I’ve got focus issues. I’m serious. Our small group did a test for A.D.D. earlier this week, and every single one of us are categorically A.D.D. We were so restless we couldn’t even finish the test!
The mere moments I’m focused, I gun straight through things, and am fairly effective. Maybe I’m overly relying on my abilities? But this is something I really need to deal with.
It often takes me at least a couple hours before I can get to a level of productivity. Quite often I’ll clean around the house, Make sure I’m on top of my news/blogs, optimize my desk, do my budget, scribble my daughter’s ‘secret’ name, exercise, eat, anything but do the one thing I need to do at the moment.

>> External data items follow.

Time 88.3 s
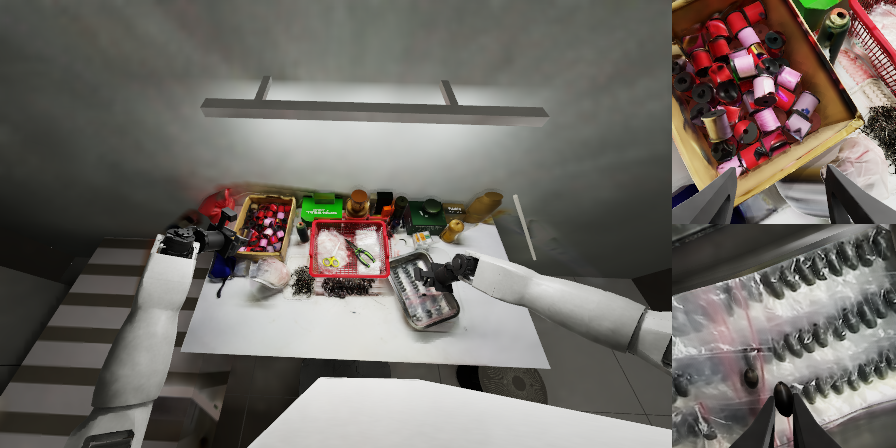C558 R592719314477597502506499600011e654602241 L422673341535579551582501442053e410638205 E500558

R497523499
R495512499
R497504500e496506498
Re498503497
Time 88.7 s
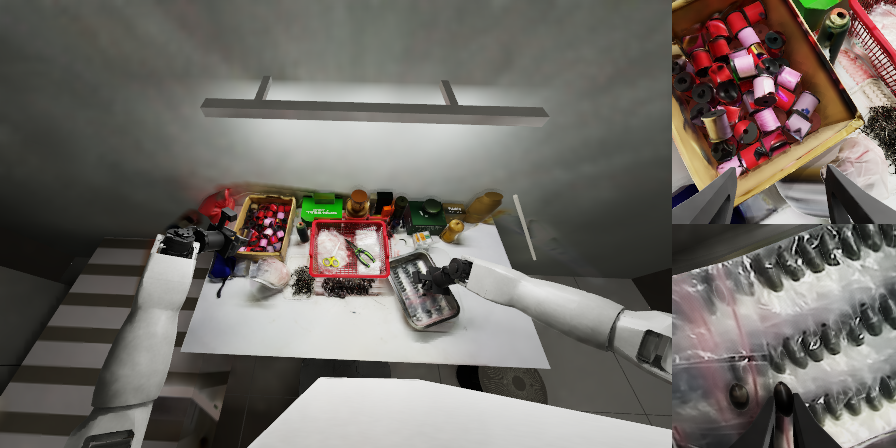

Now I know many are like this, but I really need to get my act together. My pace of life is excellent, I’m definitely not doing too little or too much in my life. Over the years I’ve found a good balance of work and rest, but it frustrates me every time I set out to do certain things and take forever just to get started. I feel like I’m leaving time on the table and mockery of the moments I’ve been blessed with.

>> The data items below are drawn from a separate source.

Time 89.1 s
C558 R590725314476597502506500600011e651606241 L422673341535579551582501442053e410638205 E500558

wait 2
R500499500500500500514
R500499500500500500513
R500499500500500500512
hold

People tell me all the time how amazing it is the amount I seem to accomplish. I don’t believe this is true in comparison to what I’ve been blessed with. I find most of these focus issues are usually tied to school work and non-urgent tasks. However with the baby coming and the pressure of ministry increasing, I really need to stop squandering my moments and maximizing what I’ve been given.
If everyone’s got any life-transforming tips in this area, I’ll take it. Please help. Now to get back to my paper.